Bill C-2: An Act to amend the Controlled Drugs and Substances Act, has created controversy in the House of Commons. The short title has been dubbed the Respect for Communities Act.
The bill aims to amend Section 56 of the Controlled Drugs and Substances Act (CDSA), which deals with the Minister of Health’s power to grant exemptions regarding the operation of supervised injection sites throughout Canada.
Exemption by Minister
56. The Minister may, on such terms and conditions as the Minister deems necessary, exempt any person or class of persons or any controlled substance or precursor or any class thereof from the application of all or any of the provisions of this Act or the regulations if, in the opinion of the Minister, the exemption is necessary for a medical or scientific purpose or is otherwise in the public interest.

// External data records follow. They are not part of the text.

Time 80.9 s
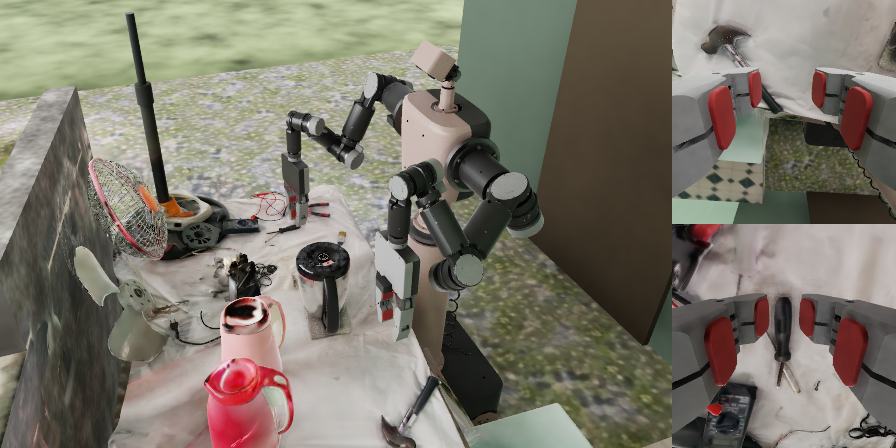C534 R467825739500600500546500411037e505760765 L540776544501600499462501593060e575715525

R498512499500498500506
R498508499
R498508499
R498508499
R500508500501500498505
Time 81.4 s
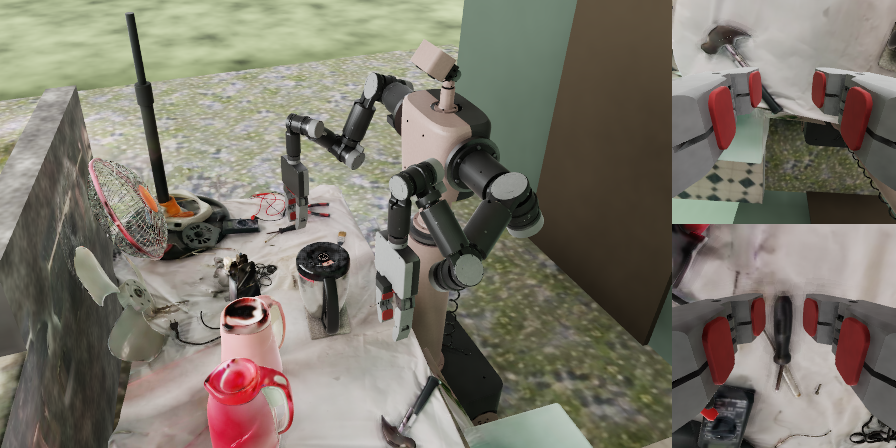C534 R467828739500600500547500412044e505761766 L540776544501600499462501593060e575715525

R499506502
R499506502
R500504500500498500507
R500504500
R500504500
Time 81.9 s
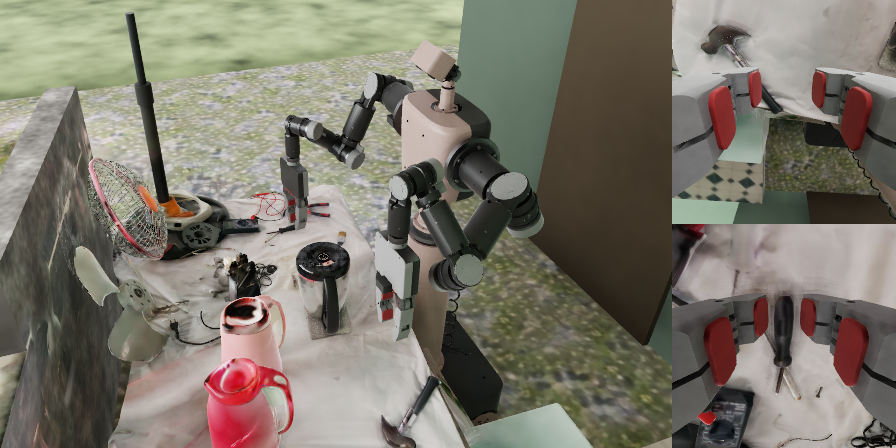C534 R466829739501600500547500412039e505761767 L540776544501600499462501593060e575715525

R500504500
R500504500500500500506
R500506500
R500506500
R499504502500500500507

Currently, only one safe injection site exists in Canada, called Insite, which operates under the CDSA exemption, located in Vancouver’s downtown East Side in British Columbia. A three-year conditional exemption was granted by the Minister of Health back in September 2003 and funded by British Columbia’s Ministry of Health Services. There are no known plans for other safe injection sites across Canada, although Insite has proven to be a harm-reduction and best-practice model by researchers and experts around the world. Endorsements for the supervised injection site approach includes the Registered Nurses’ Association of Ontario.
What is Insite? Watch a two-minute video here.
What has research about Insite shown? Read the 2008 report here.
Bill C-2 has come under fire by opposition MPs, including MP and Deputy Leader of the New Democratic Party Megan Leslie. This is because a Supreme Court of Canada decision, Canada (AG) v PHS Community Services Society,  SCC 44, 3 SCR 134 seems to suggest the opposite of what Bill C-2 proposes. The decision was released September 30, 2011.
Instead of the Minister of Health taking responsibility to grant exemptions as was done in the case of Insite in 2003, Bill C-2 attempts to shift the onus to communities, health clinics, and local experts to demonstrate the advantages of such a model within a particular jurisdiction. However, local addictions experts and community workers have acknowledged the difficulty in obtaining federal funding for initiatives geared toward harm reduction itself.
For a detailed account of the background, facts, and Supreme Court of Canada decision highlights, you can watch Megan Leslie’s remarks published Nov. 21, 2013.
One highlight from the Supreme Court of Canada decision includes:
On future applications, the Minister must exercise that discretion within the constraints imposed by the law and the Charter, aiming to strike the appropriate balance between achieving public health and public safety. In accordance with the Charter, the Minister must consider whether denying an exemption would cause deprivations of life and security of the person that are not in accordance with the principles of fundamental justice. Where, as here, a supervised injection site will decrease the risk of death and disease, and there is little or no evidence that it will have a negative impact on public safety, the Minister should generally grant an exemption.
Megan Leslie points out that there is no mention of the balance between public health and public safety nor “harm reduction” language in Bill C-2. The video clip captures the essence of the debate—and lack of consensus on the approach to be taken—on a topic that has become increasingly politicized.